Aynı soydan gelen bireyler arasındaki evliliğe akraba evliliği denir. Akrabalık; anne ya da baba soyundan olabilir. Her ikisi de aynı derecede önemlidir. Anne veya babalarından biri kardeş olan bir çiftin yaptığı evliliklere 1. derece akraba evliliği, büyükanne veya büyükbabalarından biri kardeş olan çiftlerin yaptığı evliliklere ise 2. derece akraba evliliği adı verilir.

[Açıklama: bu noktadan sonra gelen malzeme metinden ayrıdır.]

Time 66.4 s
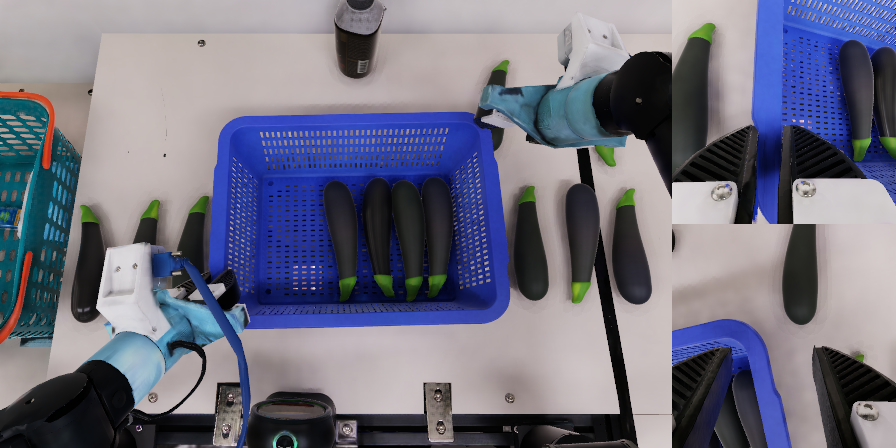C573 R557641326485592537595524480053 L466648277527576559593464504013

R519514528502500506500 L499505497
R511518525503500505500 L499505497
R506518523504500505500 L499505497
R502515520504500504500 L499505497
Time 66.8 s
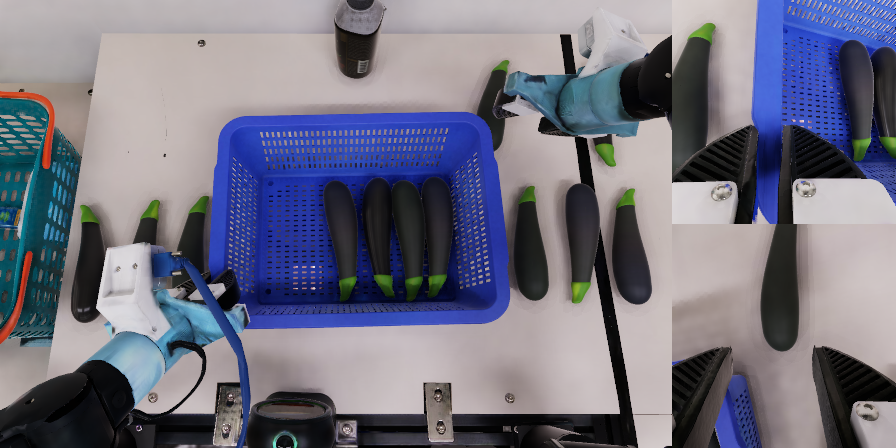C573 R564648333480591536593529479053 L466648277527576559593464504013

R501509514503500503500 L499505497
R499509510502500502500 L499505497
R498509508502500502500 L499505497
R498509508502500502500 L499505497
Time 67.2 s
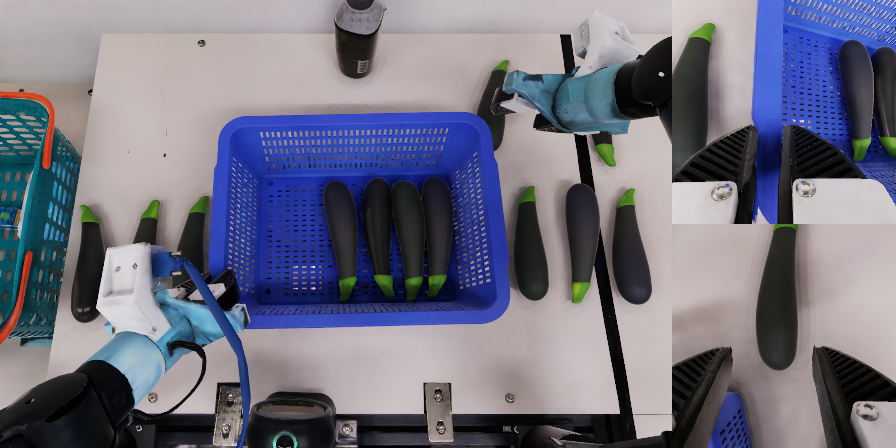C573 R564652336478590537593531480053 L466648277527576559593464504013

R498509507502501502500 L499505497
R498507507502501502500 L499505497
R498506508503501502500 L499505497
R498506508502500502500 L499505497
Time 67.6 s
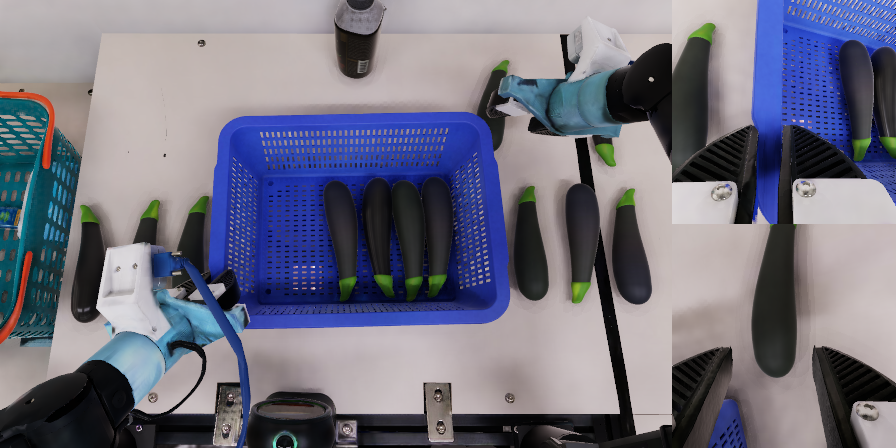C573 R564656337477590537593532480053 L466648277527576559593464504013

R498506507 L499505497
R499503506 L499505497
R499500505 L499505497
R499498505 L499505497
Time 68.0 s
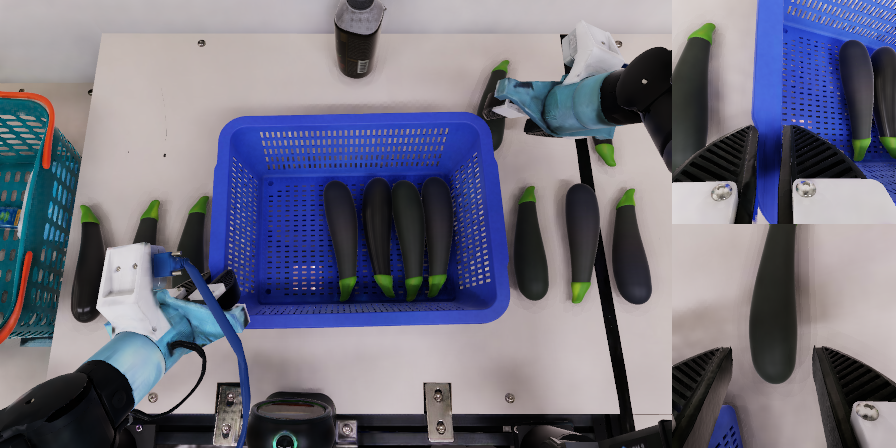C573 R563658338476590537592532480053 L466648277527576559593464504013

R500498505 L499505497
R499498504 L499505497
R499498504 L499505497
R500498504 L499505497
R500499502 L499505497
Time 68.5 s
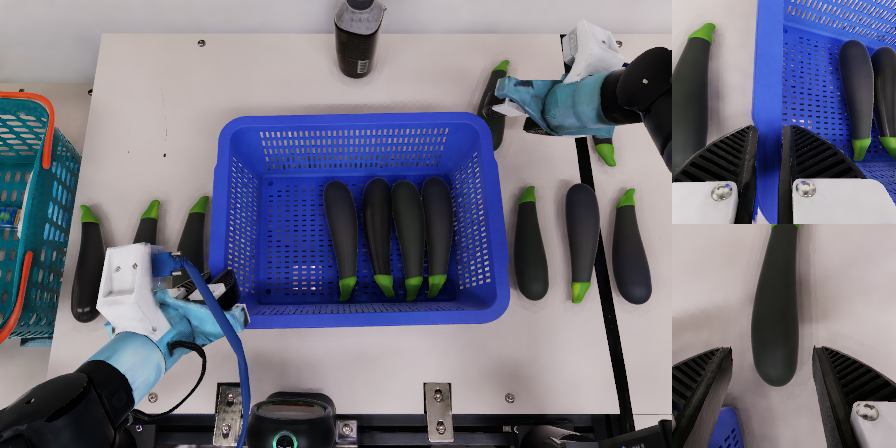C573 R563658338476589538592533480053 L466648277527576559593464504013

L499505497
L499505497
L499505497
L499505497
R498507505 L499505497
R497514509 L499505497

Akraba evliliği genetik hastalıkların sıklığını olumsuz etkilemesi nedeniyle üzerinde durulması gerekir. Akraba evlilikleri otozomal resesif (çekinik) ve çok faktörlü kalıtım gösteren hastalıkların görülme sıklığını artırmaktadır. Anne ve babadan çocuklara aktarıldığı için aynı aile içinde genler arasında benzerlik ihtimali çok yükselmektedir. Akraba evliliği ile görülme riski artan hastalıklarda da her iki eşte de aynı tip bozuk genlerin olması gereklidir. Akrabalarda genler arasında benzerlik sıklığı arttığı için hastalıklı çocuk sahibi olma ihtimali de akrabalar arasında artmaktadır. Ülkemizde akraba evliliklerine bağlı olarak sık görülen hastalıklardan bazıları kistik fibröz, orak hücre anemisi, spinal müsküler atrofi ve fenilketonüri olarak sayılabilir.
Bilgi
Kistik fibroz: Kesin tedavisi bulunamayan bir hastalıktır. Tekrarlayan akciğer enfeksiyonları, ishal ve pankreas yetmezliği hastalığın bazı belirtileridir. Hastalar yoğun tedaviyle 20’li yaşlara kadar yaşatılabilir.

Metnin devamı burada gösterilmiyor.